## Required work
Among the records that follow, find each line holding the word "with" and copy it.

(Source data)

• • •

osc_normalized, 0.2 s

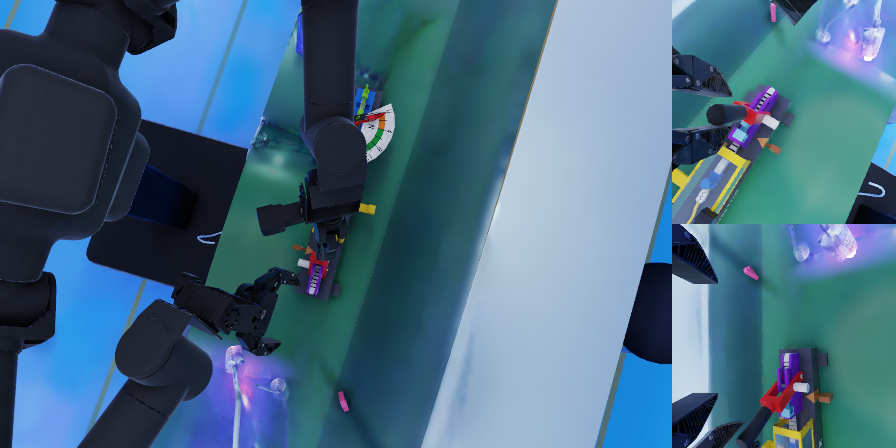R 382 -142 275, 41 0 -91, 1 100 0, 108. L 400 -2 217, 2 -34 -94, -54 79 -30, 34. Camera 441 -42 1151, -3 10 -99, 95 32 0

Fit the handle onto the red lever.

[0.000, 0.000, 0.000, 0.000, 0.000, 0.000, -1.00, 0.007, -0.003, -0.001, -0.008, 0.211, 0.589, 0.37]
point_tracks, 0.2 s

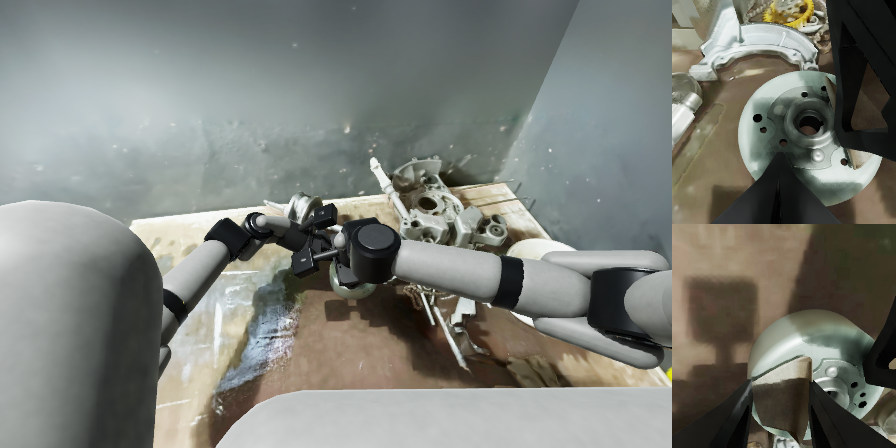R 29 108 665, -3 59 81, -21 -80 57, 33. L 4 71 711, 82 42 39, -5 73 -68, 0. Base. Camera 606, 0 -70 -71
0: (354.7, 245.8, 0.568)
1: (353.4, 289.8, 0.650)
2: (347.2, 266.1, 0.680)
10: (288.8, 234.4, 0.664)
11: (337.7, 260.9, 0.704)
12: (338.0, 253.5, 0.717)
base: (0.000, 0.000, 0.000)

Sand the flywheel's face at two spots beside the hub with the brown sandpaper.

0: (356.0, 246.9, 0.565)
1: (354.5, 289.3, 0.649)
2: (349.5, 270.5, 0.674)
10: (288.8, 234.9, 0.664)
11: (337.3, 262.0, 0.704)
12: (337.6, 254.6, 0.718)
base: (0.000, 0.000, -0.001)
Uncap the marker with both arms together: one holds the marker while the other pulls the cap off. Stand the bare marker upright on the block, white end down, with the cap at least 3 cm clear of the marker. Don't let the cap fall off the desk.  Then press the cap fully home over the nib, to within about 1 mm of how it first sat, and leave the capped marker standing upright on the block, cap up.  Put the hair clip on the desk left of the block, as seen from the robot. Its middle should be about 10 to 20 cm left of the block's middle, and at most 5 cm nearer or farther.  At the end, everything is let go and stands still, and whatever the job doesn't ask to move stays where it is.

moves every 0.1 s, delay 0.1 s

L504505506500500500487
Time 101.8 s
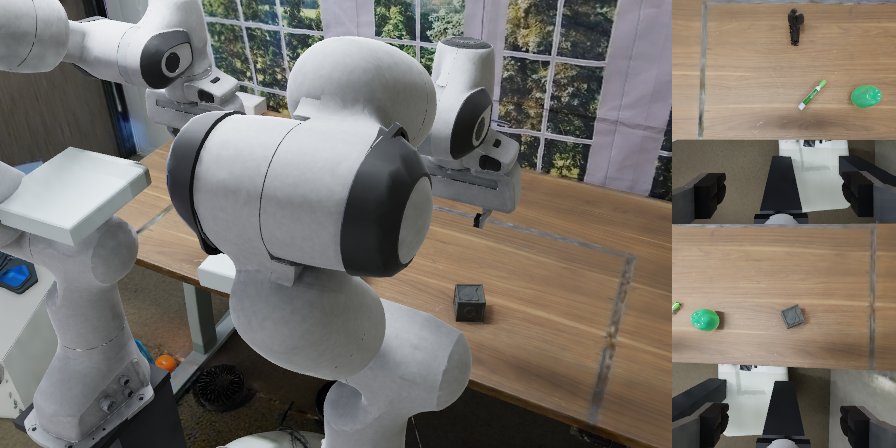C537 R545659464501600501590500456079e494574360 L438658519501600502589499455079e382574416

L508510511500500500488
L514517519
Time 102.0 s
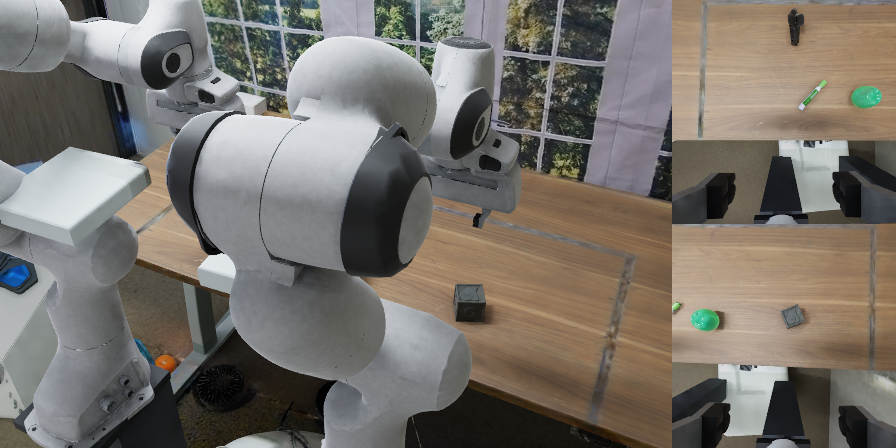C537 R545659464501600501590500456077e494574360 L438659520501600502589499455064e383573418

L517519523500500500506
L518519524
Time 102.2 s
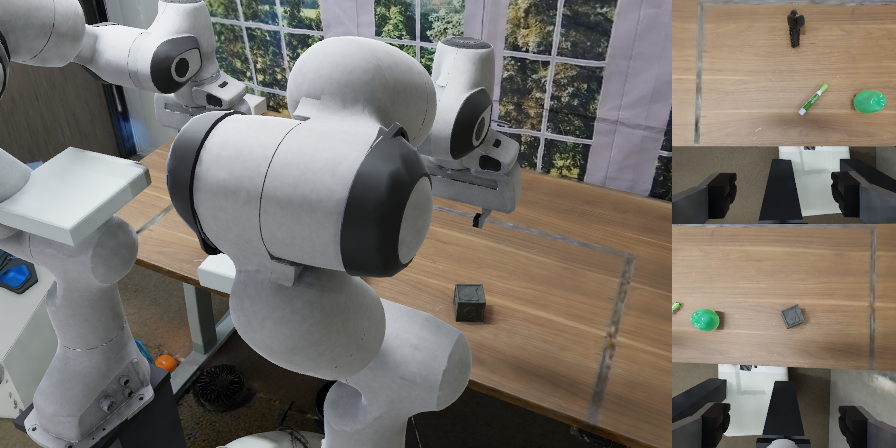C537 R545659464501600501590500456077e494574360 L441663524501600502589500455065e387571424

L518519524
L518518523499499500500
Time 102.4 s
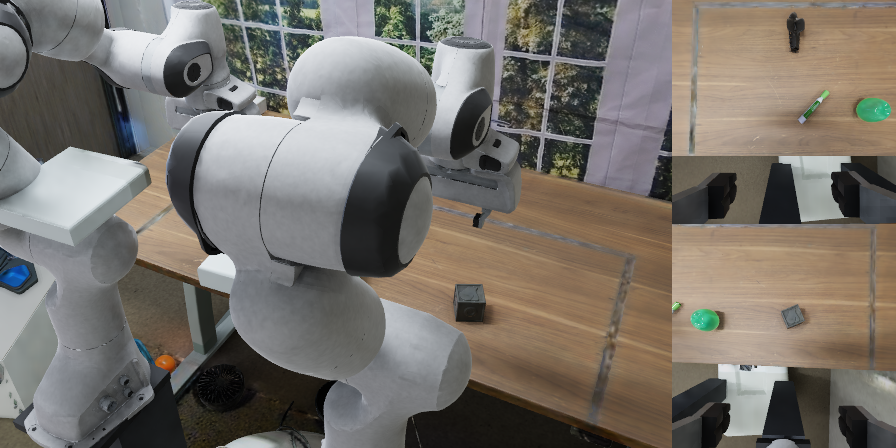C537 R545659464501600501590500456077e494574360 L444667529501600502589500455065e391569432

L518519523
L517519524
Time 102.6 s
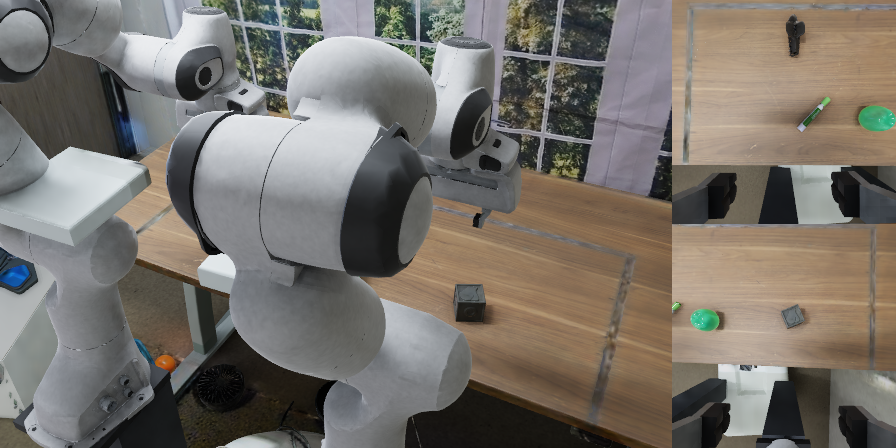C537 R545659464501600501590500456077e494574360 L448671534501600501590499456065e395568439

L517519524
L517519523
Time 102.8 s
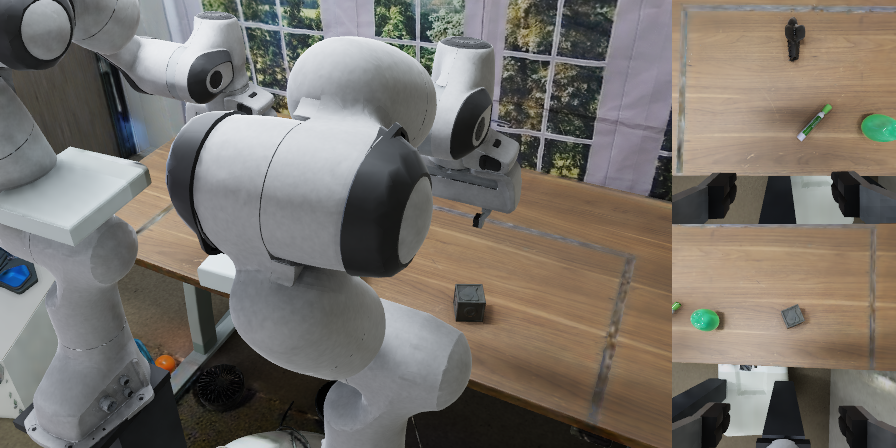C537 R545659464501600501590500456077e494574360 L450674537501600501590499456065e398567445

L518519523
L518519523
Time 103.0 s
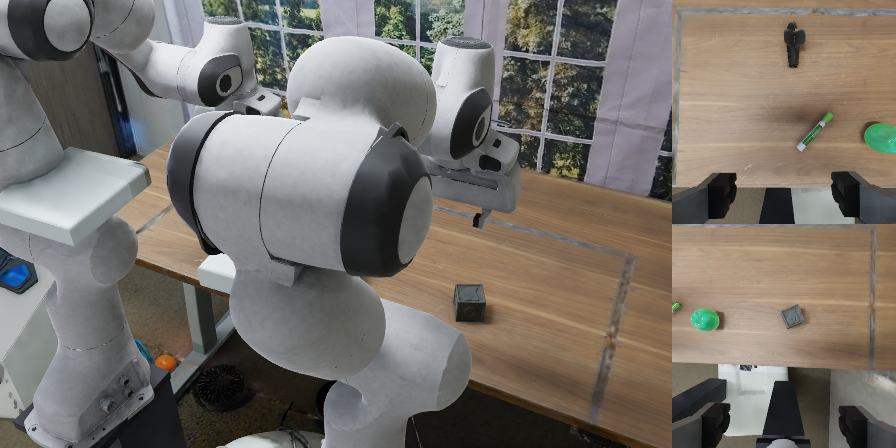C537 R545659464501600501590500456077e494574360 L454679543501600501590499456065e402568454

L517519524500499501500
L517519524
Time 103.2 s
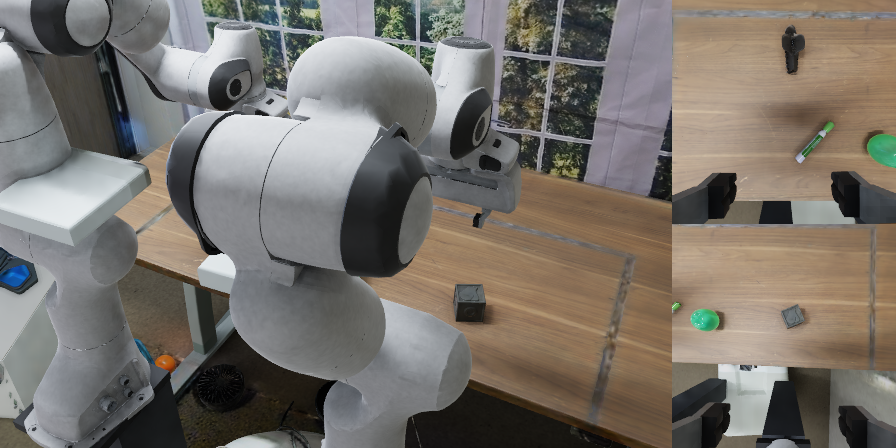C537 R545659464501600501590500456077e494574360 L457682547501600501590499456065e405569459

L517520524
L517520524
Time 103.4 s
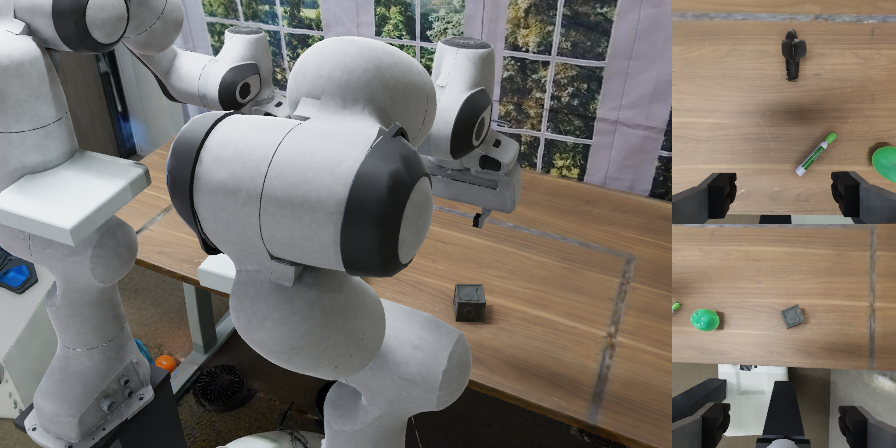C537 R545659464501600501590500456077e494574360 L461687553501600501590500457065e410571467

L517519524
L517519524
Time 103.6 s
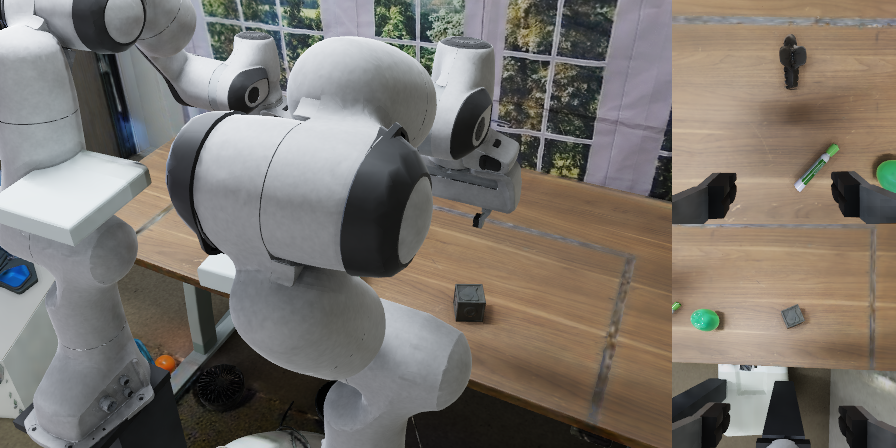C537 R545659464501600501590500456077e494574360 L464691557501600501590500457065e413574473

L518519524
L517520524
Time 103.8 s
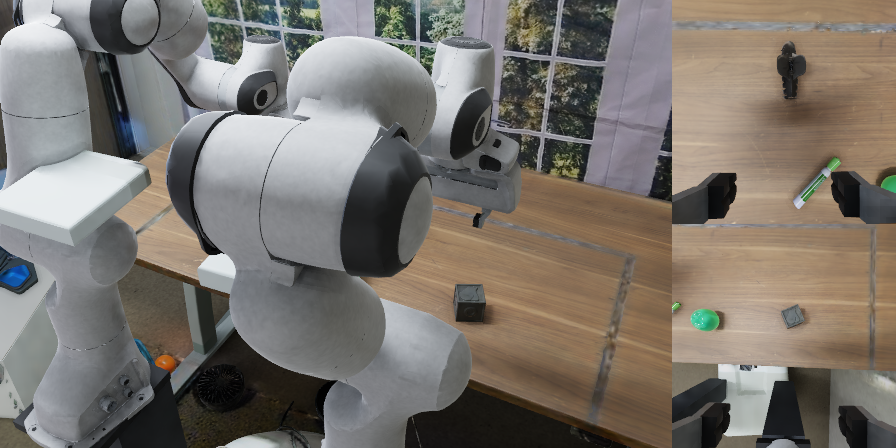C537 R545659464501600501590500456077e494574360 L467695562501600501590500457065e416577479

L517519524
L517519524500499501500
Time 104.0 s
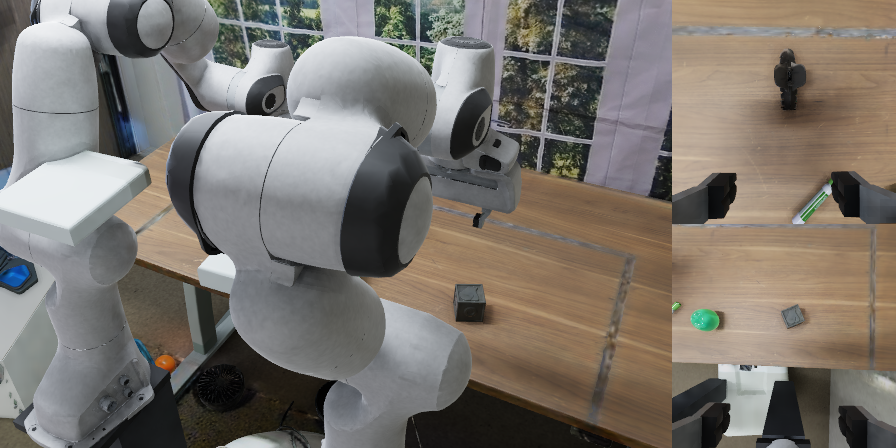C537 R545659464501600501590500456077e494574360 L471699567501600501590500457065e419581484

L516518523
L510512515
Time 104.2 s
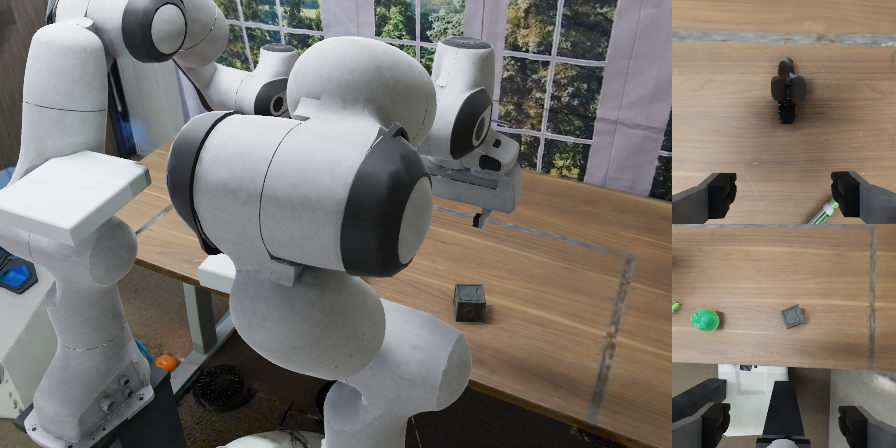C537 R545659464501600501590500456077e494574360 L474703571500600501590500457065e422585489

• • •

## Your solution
Sand the flywheel's face at two spots beside the hub with the brown sandpaper.
Uncap the marker with both arms together: one holds the marker while the other pulls the cap off. Stand the bare marker upright on the block, white end down, with the cap at least 3 cm clear of the marker. Don't let the cap fall off the desk.  Then press the cap fully home over the nib, to within about 1 mm of how it first sat, and leave the capped marker standing upright on the block, cap up.  Put the hair clip on the desk left of the block, as seen from the robot. Its middle should be about 10 to 20 cm left of the block's middle, and at most 5 cm nearer or farther.  At the end, everything is let go and stands still, and whatever the job doesn't ask to move stays where it is.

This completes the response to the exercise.